Biggest QB Competition in College Football Reportedly Has an Early Leader
The offseason for the Alabama Crimson Tide has been marked by a monster of a quarterback controversy, and the time has come to settle it on the practice field.
Last season, during the NCAA championship game, Alabama benched Jalen Hurts, installed Tua Tagovailoa as the quarterback, and won a thrilling come-from-behind win in overtime over the Georgia Bulldogs in one of the greatest championship games in any sport in this century.
Hurts, a senior, now finds himself fighting for his starting job, and things may not be going well for him against his sophomore teammate and rival.

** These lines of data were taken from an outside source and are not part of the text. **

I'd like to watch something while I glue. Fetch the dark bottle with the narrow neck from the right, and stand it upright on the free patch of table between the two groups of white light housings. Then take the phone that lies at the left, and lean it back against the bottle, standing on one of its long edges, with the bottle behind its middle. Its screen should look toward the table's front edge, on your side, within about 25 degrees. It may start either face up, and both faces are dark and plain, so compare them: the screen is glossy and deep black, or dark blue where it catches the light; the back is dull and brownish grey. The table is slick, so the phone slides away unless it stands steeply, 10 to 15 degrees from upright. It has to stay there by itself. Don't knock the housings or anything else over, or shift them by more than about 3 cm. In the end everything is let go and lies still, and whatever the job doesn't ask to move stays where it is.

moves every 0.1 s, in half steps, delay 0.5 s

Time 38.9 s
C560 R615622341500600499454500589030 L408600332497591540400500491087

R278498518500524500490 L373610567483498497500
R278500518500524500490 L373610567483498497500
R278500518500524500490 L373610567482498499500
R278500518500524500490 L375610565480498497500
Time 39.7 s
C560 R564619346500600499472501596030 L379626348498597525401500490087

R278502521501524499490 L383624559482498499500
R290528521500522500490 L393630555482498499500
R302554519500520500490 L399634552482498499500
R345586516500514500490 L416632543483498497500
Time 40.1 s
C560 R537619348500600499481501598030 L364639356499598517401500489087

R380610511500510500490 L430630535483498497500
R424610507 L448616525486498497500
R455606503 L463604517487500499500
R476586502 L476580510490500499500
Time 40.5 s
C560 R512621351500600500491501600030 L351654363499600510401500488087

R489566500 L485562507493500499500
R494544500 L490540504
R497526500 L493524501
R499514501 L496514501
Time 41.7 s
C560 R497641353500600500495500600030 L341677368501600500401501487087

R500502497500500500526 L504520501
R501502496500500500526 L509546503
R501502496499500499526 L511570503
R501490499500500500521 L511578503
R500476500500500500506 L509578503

And while coach Nick Saban isn’t saying a word, sources around the team are giving the media reports that are raising alarm bells for Team Hurts:
Disclaimer: this is the first scrimmage of camp, and the only practice I’ve seen. But from what I watched today, I’ll be shocked if Tua isn’t day 1 starter, and it isn’t close. Don’t expect an announcement prior to opening kickoff tho..
— Will Lowery (@jwlowery29) August 11, 2018
In the fall scrimmage, while nobody released an actual box score, Tagovailoa was reported to have thrown three touchdowns without an interception, while Hurts threw three interceptions and did not account for a touchdown.
Matt Zenitz of AL.com, while not at the event because Alabama does not allow media at its scrimmages, nonetheless had his text messages light up, and he wrote about what he was able to glean secondhand.
As the messages rolled in, saying things like “Tua with a long pass right on the money, another good ball from Tua, and another, touchdown pass to No. 44 (sophomore tight end Kendrick James),” it became clear that observers actually at the practice thought Hurts is going to lose that starting job.
How much of the scoring was due to Tua and how much was due to Alabama’s receivers shaking their own team’s defense out of its shoes is a matter of debate.
On one of the touchdowns, according to Zenitz, sophomore Jerry Jeudy put a great move over on the defense then just straight-up outran them to the end zone.
Tagovailoa also threw a few questionable-judgment balls out there into traffic, according to Zenitz, possibly showing a “gunslinger mentality” in the Brett Favre mold that tends to create feast-or-famine results.
Saban, for his part, simply reminded media to pump the brakes a little rather than getting carried away by secondhand reports.
“We’re going to evaluate the quarterback situation,”Saban said, according to 247Sports. “We’re going to keep looking at the guys. What somebody did today or didn’t do today is not going to win or lose him the job, aight. It’s going to be a cumulative effect and the consistency that they practice with and play with the whole time. And that’s in fairness to both players, who are really good competitors and really working hard and really doing a good job. So we don’t have much more to say than that.”
Third-string quarterback Mac Jones also reportedly looked good in practice, throwing a touchdown of his own.
And less talked-about, but no less relevant, is Alabama’s running back competition; Josh Jacobs and freshman Jerome Ford both reportedly impressed during the scrimmage.
Regardless of who starts at quarterback, the Crimson Tide look locked and loaded to “Roll Tide” through the fall season en route to what Bama fans hope are back-to-back championships.
But as for who’s going to win that signal-caller battle, we’ll find out when they announce the lineups on opening night.